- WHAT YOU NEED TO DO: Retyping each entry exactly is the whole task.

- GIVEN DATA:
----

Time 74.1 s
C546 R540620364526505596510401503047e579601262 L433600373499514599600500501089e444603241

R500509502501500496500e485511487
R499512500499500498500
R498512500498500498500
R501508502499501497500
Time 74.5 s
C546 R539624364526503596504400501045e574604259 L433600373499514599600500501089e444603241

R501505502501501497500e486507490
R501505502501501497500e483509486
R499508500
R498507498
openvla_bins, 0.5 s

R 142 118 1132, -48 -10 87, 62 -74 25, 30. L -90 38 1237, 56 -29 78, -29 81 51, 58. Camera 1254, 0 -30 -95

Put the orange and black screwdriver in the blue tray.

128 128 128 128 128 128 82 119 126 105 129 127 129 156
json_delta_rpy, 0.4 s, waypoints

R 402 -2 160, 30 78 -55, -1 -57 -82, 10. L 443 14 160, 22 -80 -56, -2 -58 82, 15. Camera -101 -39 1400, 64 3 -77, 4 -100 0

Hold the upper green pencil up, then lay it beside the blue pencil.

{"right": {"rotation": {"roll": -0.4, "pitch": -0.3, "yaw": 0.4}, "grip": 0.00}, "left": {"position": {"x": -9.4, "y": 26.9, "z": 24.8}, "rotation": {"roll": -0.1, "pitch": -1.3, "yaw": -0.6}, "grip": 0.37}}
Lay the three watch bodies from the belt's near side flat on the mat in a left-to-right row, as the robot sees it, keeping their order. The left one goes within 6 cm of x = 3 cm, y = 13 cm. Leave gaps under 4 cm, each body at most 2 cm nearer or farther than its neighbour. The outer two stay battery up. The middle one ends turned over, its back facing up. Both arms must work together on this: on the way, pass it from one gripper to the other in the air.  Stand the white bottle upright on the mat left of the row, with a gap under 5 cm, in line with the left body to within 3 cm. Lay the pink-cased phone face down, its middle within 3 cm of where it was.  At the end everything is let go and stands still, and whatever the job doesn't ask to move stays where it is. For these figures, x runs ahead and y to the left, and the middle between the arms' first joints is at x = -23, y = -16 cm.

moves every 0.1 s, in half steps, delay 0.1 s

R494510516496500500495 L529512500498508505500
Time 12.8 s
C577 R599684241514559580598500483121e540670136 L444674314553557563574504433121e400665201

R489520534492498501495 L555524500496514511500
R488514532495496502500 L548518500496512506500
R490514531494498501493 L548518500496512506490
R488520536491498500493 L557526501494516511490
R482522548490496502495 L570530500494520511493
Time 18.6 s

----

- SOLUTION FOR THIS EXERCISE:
Time 74.1 s
C546 R540620364526505596510401503047e579601262 L433600373499514599600500501089e444603241

R500509502501500496500e485511487
R499512500499500498500
R498512500498500498500
R501508502499501497500
Time 74.5 s
C546 R539624364526503596504400501045e574604259 L433600373499514599600500501089e444603241

R501505502501501497500e486507490
R501505502501501497500e483509486
R499508500
R498507498
openvla_bins, 0.5 s

R 142 118 1132, -48 -10 87, 62 -74 25, 30. L -90 38 1237, 56 -29 78, -29 81 51, 58. Camera 1254, 0 -30 -95

Put the orange and black screwdriver in the blue tray.

128 128 128 128 128 128 82 119 126 105 129 127 129 156
json_delta_rpy, 0.4 s, waypoints

R 402 -2 160, 30 78 -55, -1 -57 -82, 10. L 443 14 160, 22 -80 -56, -2 -58 82, 15. Camera -101 -39 1400, 64 3 -77, 4 -100 0

Hold the upper green pencil up, then lay it beside the blue pencil.

{"right": {"rotation": {"roll": -0.4, "pitch": -0.3, "yaw": 0.4}, "grip": 0.00}, "left": {"position": {"x": -9.4, "y": 26.9, "z": 24.8}, "rotation": {"roll": -0.1, "pitch": -1.3, "yaw": -0.6}, "grip": 0.37}}
Lay the three watch bodies from the belt's near side flat on the mat in a left-to-right row, as the robot sees it, keeping their order. The left one goes within 6 cm of x = 3 cm, y = 13 cm. Leave gaps under 4 cm, each body at most 2 cm nearer or farther than its neighbour. The outer two stay battery up. The middle one ends turned over, its back facing up. Both arms must work together on this: on the way, pass it from one gripper to the other in the air.  Stand the white bottle upright on the mat left of the row, with a gap under 5 cm, in line with the left body to within 3 cm. Lay the pink-cased phone face down, its middle within 3 cm of where it was.  At the end everything is let go and stands still, and whatever the job doesn't ask to move stays where it is. For these figures, x runs ahead and y to the left, and the middle between the arms' first joints is at x = -23, y = -16 cm.

moves every 0.1 s, in half steps, delay 0.1 s

R494510516496500500495 L529512500498508505500
Time 12.8 s
C577 R599684241514559580598500483121e540670136 L444674314553557563574504433121e400665201

R489520534492498501495 L555524500496514511500
R488514532495496502500 L548518500496512506500
R490514531494498501493 L548518500496512506490
R488520536491498500493 L557526501494516511490
R482522548490496502495 L570530500494520511493
Time 18.6 s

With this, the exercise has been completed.